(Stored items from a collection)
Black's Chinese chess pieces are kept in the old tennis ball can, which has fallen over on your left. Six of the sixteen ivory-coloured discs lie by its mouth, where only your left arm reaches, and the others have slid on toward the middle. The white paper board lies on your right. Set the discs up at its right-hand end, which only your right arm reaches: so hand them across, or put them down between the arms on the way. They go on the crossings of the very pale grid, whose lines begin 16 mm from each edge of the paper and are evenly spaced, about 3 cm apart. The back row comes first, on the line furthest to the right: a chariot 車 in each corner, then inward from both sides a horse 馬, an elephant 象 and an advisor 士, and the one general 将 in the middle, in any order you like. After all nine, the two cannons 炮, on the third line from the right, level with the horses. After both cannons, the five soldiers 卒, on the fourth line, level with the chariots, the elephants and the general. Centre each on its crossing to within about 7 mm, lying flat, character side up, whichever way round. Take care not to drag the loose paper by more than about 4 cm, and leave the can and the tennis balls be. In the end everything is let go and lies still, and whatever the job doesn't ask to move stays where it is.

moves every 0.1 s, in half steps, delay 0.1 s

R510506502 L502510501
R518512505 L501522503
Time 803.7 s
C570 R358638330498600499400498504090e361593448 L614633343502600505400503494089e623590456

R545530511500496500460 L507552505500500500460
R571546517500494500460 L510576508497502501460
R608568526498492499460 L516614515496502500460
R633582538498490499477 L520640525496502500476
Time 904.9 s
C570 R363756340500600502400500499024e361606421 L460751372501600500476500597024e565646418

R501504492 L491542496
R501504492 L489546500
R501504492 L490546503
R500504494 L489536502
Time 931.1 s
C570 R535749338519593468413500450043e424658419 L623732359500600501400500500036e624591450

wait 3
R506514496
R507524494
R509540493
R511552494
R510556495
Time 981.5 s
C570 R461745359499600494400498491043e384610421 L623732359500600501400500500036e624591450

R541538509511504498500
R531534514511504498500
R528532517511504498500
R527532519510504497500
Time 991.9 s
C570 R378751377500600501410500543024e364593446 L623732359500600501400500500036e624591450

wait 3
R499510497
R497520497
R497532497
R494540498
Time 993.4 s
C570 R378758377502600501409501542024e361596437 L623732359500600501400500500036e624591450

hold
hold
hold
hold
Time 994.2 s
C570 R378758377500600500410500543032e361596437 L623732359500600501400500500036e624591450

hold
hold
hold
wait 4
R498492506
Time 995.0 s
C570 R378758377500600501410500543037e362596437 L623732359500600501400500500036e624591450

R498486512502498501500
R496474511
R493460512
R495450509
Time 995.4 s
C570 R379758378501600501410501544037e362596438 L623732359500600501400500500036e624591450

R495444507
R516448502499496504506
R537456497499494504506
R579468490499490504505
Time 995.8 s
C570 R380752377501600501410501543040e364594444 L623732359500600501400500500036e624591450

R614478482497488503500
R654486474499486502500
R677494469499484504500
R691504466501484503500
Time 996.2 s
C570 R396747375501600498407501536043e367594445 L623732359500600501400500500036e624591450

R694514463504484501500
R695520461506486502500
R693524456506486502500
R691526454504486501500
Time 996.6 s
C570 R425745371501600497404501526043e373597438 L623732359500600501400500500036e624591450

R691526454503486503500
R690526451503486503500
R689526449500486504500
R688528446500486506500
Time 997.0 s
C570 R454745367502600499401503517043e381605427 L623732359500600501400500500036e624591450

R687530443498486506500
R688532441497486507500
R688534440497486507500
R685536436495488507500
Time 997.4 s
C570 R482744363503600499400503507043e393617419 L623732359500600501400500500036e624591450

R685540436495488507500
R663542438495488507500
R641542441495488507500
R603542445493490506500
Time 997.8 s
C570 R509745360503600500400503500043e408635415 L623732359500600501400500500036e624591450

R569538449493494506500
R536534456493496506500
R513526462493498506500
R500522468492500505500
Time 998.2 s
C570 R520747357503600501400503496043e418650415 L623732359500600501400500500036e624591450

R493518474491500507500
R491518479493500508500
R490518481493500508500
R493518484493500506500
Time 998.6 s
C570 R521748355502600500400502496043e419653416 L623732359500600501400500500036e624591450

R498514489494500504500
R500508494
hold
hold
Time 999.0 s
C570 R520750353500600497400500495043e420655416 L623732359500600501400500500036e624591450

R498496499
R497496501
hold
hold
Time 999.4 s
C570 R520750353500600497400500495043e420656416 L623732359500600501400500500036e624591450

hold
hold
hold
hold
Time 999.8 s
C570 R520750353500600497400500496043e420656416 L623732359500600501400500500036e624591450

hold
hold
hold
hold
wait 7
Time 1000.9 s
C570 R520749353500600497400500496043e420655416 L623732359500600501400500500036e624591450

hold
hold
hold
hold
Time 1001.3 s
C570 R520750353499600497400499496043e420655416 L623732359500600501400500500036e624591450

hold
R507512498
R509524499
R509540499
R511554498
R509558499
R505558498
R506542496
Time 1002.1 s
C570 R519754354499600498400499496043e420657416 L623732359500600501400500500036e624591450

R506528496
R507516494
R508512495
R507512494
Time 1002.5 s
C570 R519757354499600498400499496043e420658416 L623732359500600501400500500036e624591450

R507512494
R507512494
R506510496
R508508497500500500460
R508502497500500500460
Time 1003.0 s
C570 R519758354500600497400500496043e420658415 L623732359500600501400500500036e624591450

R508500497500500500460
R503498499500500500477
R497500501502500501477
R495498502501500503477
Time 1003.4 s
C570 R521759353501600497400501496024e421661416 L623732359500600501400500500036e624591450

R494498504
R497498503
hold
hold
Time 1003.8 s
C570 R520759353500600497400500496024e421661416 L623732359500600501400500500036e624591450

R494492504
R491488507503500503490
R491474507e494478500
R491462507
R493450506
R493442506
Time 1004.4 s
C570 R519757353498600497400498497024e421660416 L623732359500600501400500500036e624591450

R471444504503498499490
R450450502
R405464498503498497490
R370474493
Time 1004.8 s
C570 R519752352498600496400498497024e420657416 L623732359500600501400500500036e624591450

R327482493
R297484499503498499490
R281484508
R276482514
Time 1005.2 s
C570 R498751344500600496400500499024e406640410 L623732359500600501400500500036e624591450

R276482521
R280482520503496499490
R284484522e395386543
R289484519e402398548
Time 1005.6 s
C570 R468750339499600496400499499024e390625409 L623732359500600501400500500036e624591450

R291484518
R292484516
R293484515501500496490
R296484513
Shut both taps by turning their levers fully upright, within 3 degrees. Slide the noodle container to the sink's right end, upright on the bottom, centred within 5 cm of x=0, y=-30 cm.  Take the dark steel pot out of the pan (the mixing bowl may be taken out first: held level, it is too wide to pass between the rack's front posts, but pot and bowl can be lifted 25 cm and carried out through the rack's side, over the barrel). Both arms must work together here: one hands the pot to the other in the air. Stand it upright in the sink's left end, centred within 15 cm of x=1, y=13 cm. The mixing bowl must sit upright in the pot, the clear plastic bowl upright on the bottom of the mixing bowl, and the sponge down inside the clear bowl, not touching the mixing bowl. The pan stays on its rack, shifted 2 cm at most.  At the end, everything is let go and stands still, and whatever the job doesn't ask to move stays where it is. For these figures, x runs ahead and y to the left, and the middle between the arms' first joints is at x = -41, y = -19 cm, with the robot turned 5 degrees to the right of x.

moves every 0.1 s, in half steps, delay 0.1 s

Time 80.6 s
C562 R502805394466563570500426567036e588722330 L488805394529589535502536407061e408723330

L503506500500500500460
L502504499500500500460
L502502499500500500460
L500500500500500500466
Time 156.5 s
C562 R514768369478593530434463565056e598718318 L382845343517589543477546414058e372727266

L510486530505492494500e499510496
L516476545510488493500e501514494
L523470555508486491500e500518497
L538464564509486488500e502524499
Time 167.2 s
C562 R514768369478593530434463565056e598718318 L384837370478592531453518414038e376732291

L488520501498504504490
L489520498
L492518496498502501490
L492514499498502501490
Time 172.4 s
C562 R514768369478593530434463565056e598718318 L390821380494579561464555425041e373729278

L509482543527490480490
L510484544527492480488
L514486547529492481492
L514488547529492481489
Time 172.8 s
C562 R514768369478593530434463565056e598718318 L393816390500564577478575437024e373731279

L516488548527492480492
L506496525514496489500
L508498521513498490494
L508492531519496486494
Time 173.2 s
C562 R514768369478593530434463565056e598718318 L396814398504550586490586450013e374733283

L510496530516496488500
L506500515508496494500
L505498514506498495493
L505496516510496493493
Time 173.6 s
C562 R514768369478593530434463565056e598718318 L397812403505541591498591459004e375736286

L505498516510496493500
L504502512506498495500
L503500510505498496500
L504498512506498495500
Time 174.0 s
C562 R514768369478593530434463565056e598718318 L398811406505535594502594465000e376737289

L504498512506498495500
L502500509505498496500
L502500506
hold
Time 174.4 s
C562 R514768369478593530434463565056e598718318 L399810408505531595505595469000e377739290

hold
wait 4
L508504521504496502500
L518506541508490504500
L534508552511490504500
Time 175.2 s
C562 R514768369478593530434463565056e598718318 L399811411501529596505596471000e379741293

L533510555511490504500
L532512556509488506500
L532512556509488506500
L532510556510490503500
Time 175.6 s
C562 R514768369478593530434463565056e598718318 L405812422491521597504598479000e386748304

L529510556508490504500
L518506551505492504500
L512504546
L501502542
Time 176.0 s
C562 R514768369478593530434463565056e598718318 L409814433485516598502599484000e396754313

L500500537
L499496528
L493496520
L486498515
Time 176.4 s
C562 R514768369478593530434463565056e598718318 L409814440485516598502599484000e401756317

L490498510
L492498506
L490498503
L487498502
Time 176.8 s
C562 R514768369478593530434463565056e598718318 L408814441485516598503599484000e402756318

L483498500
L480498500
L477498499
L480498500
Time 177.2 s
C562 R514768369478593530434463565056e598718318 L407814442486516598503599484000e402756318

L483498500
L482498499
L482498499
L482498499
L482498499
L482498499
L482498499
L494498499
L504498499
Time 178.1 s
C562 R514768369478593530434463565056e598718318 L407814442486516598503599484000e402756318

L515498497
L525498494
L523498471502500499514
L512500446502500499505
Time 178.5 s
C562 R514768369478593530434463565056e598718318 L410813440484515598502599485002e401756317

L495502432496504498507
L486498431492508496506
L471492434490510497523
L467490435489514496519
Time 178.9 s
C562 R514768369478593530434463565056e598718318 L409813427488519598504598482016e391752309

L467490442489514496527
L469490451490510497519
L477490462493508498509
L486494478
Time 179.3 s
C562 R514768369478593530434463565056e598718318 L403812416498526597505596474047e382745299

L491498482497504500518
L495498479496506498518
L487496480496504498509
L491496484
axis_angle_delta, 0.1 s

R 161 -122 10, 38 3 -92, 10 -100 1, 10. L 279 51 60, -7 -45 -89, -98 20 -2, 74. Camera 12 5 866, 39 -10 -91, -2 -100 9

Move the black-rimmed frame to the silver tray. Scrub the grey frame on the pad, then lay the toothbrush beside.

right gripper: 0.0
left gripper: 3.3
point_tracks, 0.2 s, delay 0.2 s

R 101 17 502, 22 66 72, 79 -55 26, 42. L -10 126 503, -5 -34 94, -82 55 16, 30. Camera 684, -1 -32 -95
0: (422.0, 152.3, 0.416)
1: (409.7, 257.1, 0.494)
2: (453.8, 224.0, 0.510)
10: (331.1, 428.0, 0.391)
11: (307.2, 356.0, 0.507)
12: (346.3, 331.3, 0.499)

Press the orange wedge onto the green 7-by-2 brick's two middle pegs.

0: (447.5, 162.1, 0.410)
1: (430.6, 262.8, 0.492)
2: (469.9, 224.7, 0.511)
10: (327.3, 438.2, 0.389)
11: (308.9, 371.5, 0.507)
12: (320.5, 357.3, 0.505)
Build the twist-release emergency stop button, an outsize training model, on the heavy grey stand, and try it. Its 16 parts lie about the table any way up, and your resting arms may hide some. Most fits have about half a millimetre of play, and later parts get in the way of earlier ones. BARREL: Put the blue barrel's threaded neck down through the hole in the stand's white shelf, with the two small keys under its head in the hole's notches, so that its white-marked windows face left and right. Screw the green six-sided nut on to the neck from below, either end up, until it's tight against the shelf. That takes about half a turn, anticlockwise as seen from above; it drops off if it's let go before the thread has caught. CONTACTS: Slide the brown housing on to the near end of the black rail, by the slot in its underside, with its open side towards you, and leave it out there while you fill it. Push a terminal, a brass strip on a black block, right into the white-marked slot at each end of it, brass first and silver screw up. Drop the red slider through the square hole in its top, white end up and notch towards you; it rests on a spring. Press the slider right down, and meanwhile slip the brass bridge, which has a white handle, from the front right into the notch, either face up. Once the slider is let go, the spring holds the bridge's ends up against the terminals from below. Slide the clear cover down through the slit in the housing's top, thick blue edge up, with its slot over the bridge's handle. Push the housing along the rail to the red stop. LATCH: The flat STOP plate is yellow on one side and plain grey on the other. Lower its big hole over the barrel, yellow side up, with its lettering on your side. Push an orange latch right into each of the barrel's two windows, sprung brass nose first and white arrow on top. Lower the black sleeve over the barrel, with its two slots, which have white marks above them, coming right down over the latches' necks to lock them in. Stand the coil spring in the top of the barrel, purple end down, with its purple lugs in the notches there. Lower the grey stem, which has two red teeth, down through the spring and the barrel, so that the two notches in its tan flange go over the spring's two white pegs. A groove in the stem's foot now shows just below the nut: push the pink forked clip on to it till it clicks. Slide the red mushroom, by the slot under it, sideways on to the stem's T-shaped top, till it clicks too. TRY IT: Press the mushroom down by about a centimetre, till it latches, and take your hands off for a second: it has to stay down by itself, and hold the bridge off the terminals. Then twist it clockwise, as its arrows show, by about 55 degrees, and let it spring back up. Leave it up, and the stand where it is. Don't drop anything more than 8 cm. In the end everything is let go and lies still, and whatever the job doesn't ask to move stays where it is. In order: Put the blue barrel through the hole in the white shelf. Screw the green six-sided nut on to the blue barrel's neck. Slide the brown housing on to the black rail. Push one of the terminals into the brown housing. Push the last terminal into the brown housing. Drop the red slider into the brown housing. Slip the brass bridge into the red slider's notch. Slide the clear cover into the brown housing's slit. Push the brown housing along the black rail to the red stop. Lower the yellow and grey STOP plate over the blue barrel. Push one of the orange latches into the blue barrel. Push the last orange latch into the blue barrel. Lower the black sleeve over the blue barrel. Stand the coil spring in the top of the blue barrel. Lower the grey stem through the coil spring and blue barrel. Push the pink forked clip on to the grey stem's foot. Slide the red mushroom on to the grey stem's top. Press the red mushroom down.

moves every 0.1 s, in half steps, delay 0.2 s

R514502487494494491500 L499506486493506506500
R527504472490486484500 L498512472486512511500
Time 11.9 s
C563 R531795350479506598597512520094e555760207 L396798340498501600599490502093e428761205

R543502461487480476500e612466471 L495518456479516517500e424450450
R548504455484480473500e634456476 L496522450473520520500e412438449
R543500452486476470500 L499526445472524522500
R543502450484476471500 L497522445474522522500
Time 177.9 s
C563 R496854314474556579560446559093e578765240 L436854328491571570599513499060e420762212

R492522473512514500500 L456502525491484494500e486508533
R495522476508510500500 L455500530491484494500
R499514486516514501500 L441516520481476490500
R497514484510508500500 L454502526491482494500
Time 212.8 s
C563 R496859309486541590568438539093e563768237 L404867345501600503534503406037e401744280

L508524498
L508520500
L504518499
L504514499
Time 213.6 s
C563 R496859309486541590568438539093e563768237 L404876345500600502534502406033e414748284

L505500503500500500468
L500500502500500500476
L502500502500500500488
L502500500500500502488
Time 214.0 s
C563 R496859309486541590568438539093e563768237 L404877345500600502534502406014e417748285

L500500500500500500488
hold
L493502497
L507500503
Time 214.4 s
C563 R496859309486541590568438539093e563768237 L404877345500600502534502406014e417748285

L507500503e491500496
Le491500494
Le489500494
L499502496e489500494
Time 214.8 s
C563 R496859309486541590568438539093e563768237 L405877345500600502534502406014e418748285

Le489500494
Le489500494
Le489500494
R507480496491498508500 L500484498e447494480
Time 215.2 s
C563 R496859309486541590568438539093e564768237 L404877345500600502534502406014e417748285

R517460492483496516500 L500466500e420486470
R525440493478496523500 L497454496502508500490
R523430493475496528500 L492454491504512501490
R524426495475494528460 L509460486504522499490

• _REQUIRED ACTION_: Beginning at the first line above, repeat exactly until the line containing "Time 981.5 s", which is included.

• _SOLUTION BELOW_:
Black's Chinese chess pieces are kept in the old tennis ball can, which has fallen over on your left. Six of the sixteen ivory-coloured discs lie by its mouth, where only your left arm reaches, and the others have slid on toward the middle. The white paper board lies on your right. Set the discs up at its right-hand end, which only your right arm reaches: so hand them across, or put them down between the arms on the way. They go on the crossings of the very pale grid, whose lines begin 16 mm from each edge of the paper and are evenly spaced, about 3 cm apart. The back row comes first, on the line furthest to the right: a chariot 車 in each corner, then inward from both sides a horse 馬, an elephant 象 and an advisor 士, and the one general 将 in the middle, in any order you like. After all nine, the two cannons 炮, on the third line from the right, level with the horses. After both cannons, the five soldiers 卒, on the fourth line, level with the chariots, the elephants and the general. Centre each on its crossing to within about 7 mm, lying flat, character side up, whichever way round. Take care not to drag the loose paper by more than about 4 cm, and leave the can and the tennis balls be. In the end everything is let go and lies still, and whatever the job doesn't ask to move stays where it is.

moves every 0.1 s, in half steps, delay 0.1 s

R510506502 L502510501
R518512505 L501522503
Time 803.7 s
C570 R358638330498600499400498504090e361593448 L614633343502600505400503494089e623590456

R545530511500496500460 L507552505500500500460
R571546517500494500460 L510576508497502501460
R608568526498492499460 L516614515496502500460
R633582538498490499477 L520640525496502500476
Time 904.9 s
C570 R363756340500600502400500499024e361606421 L460751372501600500476500597024e565646418

R501504492 L491542496
R501504492 L489546500
R501504492 L490546503
R500504494 L489536502
Time 931.1 s
C570 R535749338519593468413500450043e424658419 L623732359500600501400500500036e624591450

wait 3
R506514496
R507524494
R509540493
R511552494
R510556495
Time 981.5 s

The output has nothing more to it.